Enkoprezis (Dışkı Tutamama)
ENKOPREZİS, çoğunlukla istemsiz, bazen de kasıtlı olarak, yineleyen bir biçimde dışkının uygunsuz yerlere yapılması olarak tanımlanabilir, bu durum idrar tutamamaya göre biraz daha sorunludur. Bu tanının konulabilmesi için çocuk 4 yaşından büyük olmalı ve bu durum başka bir ilacın yan etkisine ya da başka bir hastalığa bağlı olmamalıdır. Enkoprezisin nedenlerine bakıldığı zaman, enürezisde olduğu gibi fizyolojik, psikososyal ve çevresel etmenler görülmektedir.
Öncelikle yeterli tuvalet eğitimi verilmemesi ya da bu eğitime yeterli yanıt alınmaması nedeniyle bağırsak kontrolü hiç kazanılmamış olabilir. Bunun yanında genellikle ruhsal bir bozukluğa bağlı olarak, fizyolojik bağırsak kontrolü normal olmasına rağmen, uygun yerlere dışkılamayla ilgili kurallara karşı isteksizlik, direnç olabilir. Bu durum ebeveyn-çocuk arasındaki tuvalet eğitimi çatışmasından ya da ağrılı dışkılama nedeniyle dışkının tutulmasından kaynaklanabilir.
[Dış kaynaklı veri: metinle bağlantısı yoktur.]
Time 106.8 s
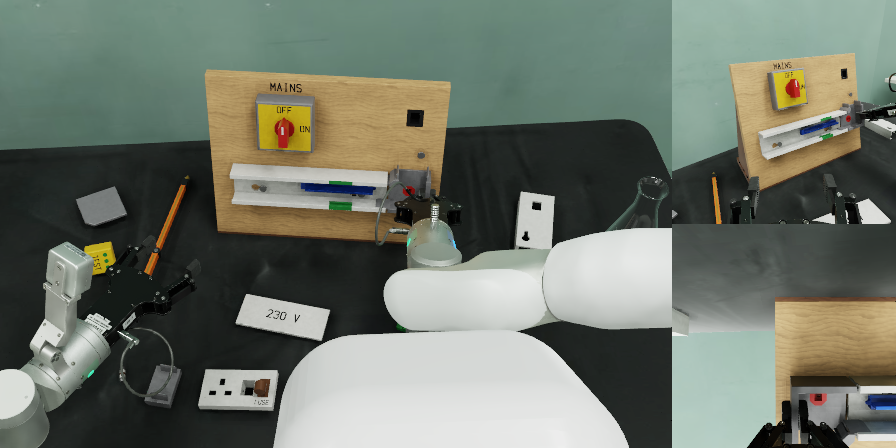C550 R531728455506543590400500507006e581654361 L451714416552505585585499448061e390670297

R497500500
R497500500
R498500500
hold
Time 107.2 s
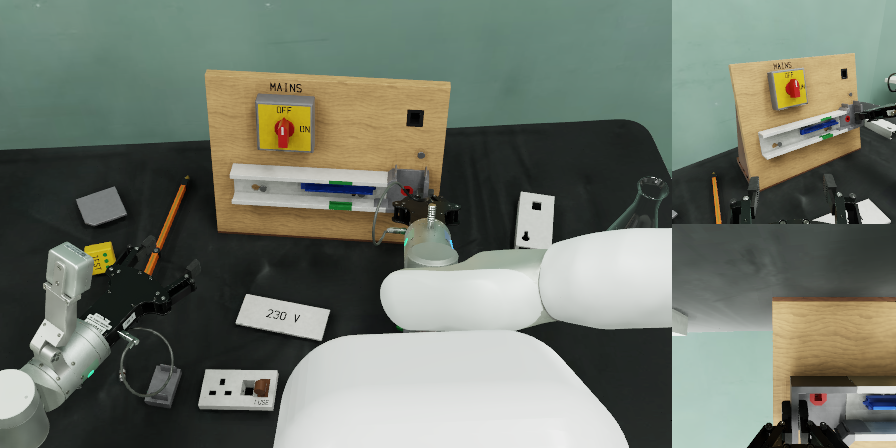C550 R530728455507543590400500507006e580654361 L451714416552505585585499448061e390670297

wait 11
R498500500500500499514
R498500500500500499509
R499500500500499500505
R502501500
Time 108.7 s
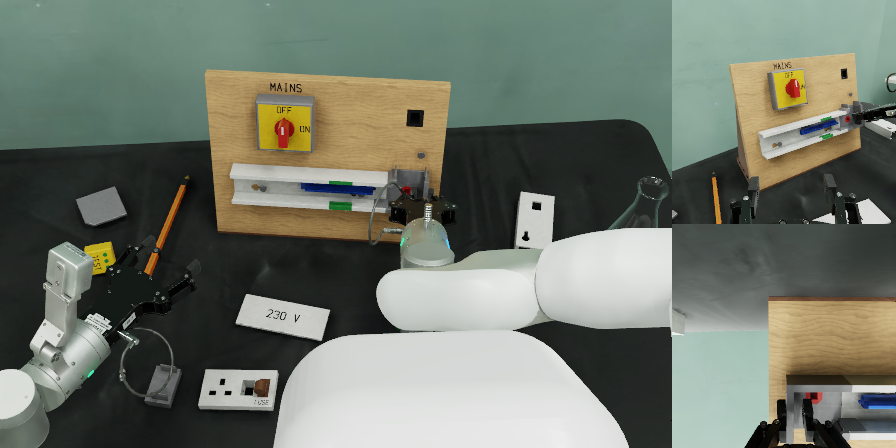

Fizyolojik olarak dışkıyı tutamamanın sonucunda ise bağırsak içeriğinin birikmesine bağlı olarak kaçırma ve uygunsuz yerlere dışkılama görülebilir. Tuvalet eğitimini tamamlayamamış veya tuvalete oturmayı reddeden çocukların daha zor mizaca sahip olabilecekleri, zor mizacın da bağırsak denetimi sorunlarına yol açabileceği düşünülmektedir.
Zor mizacın yanı sıra zorlayıcı yaşam olaylarının ve ebeveyn-çocuk çatışmasının da enkoprezis ile ilişkili olduğu bilinmektedir. Bu bilgiler göz önünde bulundurulduğunda, enkoprezisi olan çocuklarda davranışsal sorunların sık görüleceği, annelerinde kaygı düzeyinin daha yüksek olacağı düşünülmektedir. Çocuğun zor mizaç özelliklerinin ebeveyn ve çocuk arasında çatışmaya ve tuvalet eğitiminde sorunlara yol açabileceği düşünülmektedir Enkoprezis süreğen ve tekrarlayan bir bozukluk olması nedeniyle çocuk ve aile için stres yaratan bir durumdur. Enkoprezisi olan çocuklarda kaygı, depresyon, dikkat ve davranış sorunlarının sık görüldüğü, okul başarılarının diğer çocuklara göre daha düşük olduğu görülmektedir. Tedavisinde ise enürezisde de olduğu gibi; ilaçla tedavi, davranışsal tedaviler kullanılmaktadır, takvim tutma yöntemi önerilebilir ve aile içindeki sorunların ve gerginliklerin giderilmesi belirtileri azaltabilmektedir.